The Refuge Recovery program was devised by Noah Levine, a tattooed, gold-toothed, punk-loving Buddhist from Santa Cruz who turned to meditation after his drug addiction landed him in a padded room at 17.
When Lowndes learned about Refuge Recovery a few months ago, he was immediately excited — he himself is a practicing Buddhist, who has been using meditation to help with his own recovery from alcoholism and drug addiction for the past 30 years. Lowndes knew firsthand that Levine’s experience was not an isolated one. He thinks the group offers a good alternative to traditional recovery programs that, while helpful for many people, also can be alienating for others.

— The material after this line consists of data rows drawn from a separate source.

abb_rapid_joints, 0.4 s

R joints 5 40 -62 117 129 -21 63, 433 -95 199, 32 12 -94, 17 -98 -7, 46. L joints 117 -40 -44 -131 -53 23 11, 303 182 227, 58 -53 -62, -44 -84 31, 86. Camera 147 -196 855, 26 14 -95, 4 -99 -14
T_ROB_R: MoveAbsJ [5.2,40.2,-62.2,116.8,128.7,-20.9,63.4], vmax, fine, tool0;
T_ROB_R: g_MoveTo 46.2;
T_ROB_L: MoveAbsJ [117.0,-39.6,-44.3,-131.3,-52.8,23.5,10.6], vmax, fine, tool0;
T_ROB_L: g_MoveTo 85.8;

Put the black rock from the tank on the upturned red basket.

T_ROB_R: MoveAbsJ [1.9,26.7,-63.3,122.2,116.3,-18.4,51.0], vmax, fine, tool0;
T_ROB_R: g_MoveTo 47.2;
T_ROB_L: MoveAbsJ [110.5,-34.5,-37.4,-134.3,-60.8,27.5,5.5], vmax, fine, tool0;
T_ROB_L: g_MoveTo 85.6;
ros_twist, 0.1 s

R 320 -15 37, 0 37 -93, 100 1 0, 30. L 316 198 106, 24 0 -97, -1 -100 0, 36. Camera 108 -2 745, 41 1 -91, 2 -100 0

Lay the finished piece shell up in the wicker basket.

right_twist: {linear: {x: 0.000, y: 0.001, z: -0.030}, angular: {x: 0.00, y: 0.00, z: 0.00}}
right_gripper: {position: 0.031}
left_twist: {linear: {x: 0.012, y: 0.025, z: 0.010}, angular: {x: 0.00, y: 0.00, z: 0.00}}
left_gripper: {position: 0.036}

“Some people’s metaphysical beliefs don’t line up with a higher power,” said Lowdnes, who also started a recovery group for agnostics and atheists at Turning Point several years ago. Refuge Recovery is non-theistic, meaning that while it draws from Buddhist philosophy, there is no religious component.
“And — this is important — there’s no one in charge,” he added. “It’s just one person in recovery helping another.”

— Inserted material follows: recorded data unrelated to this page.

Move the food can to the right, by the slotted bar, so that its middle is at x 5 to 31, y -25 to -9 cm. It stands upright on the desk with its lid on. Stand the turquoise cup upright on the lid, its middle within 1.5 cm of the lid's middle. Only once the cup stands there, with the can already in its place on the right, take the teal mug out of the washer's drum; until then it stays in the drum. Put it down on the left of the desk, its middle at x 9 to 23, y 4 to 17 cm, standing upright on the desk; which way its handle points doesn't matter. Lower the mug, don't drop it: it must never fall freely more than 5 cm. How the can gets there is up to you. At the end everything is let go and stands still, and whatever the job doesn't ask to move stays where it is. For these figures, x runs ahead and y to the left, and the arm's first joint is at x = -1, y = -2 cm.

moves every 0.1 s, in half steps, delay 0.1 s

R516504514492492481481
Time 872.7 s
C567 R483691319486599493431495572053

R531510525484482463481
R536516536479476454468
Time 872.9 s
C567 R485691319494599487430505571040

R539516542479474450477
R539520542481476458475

The group meets for an hour twice a week: Tuesdays at 9 a.m., and Fridays at 5:30 p.m. Lowndes estimated that an average of 12 people attend each meeting, though Friday’s group is usually a bit better attended, and skews younger.
Once everyone has introduced themselves, a volunteer from the group reads aloud the Four Tasks of Refuge Recovery, adapted from the Four Noble Truths of Buddhism: “Addiction creates suffering. The cause of addiction is repetitive craving. Recovery is possible. The path to recovery is available.”
A volunteer then facilitates a 20-minute mindfulness exercise, guided by a laminated script that offers suggestions for what to say and when to say it. Afterward, group members read a passage aloud from Levine’s book, Refuge Recovery. A 20-minute group discussion follows, during which members of the group share their thoughts about the day’s exercise and reading, or talk about how their recovery is going.
Because of the stigma surrounding addiction, and because anonymity is a main tenet of the Refuge Recovery program, most of the participants interviewed for this story have agreed to share their first names only.
One of those people is Mike, a recovering alcoholic who started drinking in eighth grade.
“The very first time, I drank to get drunk,” he said in an interview after one of Tuesday’s meetings. “Not for the camaraderie of it, but for the effect it had on me.” He drank until he passed out and his friends carried him home, where, “oh boy, I was sicker than a dog.”
This became a pattern: He’d drink until he was sick, or unconscious, and he’d drink like this every day.
“Talk about an acute cellular need,” he said.
Now 64, he’s been sober 30 years, and going to AA for 29. He said the meetings have been useful in their way, but learning how to practice meditation and mindfulness was a “game-changer,” he said. “The single biggest event in my recovery.”
A former nurse at Dartmouth-Hitchcock Medical Center, Mike described himself as a “science-based person.” He’d joined AA because he needed it, and because “there’s some good stuff in there,” but he couldn’t help but get “hung up on all the God words.”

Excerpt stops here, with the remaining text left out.